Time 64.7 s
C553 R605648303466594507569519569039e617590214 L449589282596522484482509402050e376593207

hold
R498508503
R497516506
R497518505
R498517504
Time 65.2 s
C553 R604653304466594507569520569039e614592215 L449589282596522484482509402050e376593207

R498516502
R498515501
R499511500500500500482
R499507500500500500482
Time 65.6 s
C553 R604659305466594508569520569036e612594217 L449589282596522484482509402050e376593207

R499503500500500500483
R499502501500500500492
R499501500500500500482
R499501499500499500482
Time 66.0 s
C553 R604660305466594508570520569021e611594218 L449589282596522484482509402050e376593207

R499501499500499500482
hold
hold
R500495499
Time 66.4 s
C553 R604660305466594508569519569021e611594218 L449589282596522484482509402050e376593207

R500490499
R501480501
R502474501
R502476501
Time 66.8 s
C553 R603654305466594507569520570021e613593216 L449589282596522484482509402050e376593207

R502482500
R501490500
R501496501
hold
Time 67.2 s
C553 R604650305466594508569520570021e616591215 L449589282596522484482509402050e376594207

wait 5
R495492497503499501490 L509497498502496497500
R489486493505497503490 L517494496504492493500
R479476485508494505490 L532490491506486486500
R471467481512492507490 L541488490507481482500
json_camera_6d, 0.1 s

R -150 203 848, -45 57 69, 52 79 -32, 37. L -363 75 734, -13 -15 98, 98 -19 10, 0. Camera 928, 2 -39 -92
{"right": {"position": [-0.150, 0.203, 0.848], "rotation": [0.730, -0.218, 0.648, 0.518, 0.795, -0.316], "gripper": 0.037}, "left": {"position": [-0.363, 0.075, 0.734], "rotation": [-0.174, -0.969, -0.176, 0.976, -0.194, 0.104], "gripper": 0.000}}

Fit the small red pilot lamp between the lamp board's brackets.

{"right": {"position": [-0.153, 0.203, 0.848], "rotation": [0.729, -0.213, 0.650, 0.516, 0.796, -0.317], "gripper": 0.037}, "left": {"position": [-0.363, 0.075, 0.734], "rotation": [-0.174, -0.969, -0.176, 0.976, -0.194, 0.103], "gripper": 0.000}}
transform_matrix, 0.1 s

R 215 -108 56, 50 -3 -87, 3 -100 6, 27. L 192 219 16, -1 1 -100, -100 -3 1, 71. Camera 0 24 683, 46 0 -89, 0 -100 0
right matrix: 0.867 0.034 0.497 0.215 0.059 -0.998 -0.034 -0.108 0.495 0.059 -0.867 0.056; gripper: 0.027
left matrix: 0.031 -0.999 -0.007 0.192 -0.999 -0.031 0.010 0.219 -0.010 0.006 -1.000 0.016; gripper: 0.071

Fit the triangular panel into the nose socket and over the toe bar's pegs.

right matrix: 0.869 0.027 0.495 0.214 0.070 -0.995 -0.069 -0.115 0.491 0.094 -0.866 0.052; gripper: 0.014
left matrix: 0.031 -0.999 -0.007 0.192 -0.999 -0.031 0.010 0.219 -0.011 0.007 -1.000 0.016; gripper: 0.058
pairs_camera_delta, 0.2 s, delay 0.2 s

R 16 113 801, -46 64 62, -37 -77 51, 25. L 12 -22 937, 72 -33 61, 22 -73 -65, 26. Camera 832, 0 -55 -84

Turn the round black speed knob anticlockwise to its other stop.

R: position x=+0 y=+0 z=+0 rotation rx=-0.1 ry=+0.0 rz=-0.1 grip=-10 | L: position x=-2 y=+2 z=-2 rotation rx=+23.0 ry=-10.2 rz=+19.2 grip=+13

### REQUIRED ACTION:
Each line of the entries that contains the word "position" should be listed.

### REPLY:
{"right": {"position": [-0.150, 0.203, 0.848], "rotation": [0.730, -0.218, 0.648, 0.518, 0.795, -0.316], "gripper": 0.037}, "left": {"position": [-0.363, 0.075, 0.734], "rotation": [-0.174, -0.969, -0.176, 0.976, -0.194, 0.104], "gripper": 0.000}}
{"right": {"position": [-0.153, 0.203, 0.848], "rotation": [0.729, -0.213, 0.650, 0.516, 0.796, -0.317], "gripper": 0.037}, "left": {"position": [-0.363, 0.075, 0.734], "rotation": [-0.174, -0.969, -0.176, 0.976, -0.194, 0.103], "gripper": 0.000}}
R: position x=+0 y=+0 z=+0 rotation rx=-0.1 ry=+0.0 rz=-0.1 grip=-10 | L: position x=-2 y=+2 z=-2 rotation rx=+23.0 ry=-10.2 rz=+19.2 grip=+13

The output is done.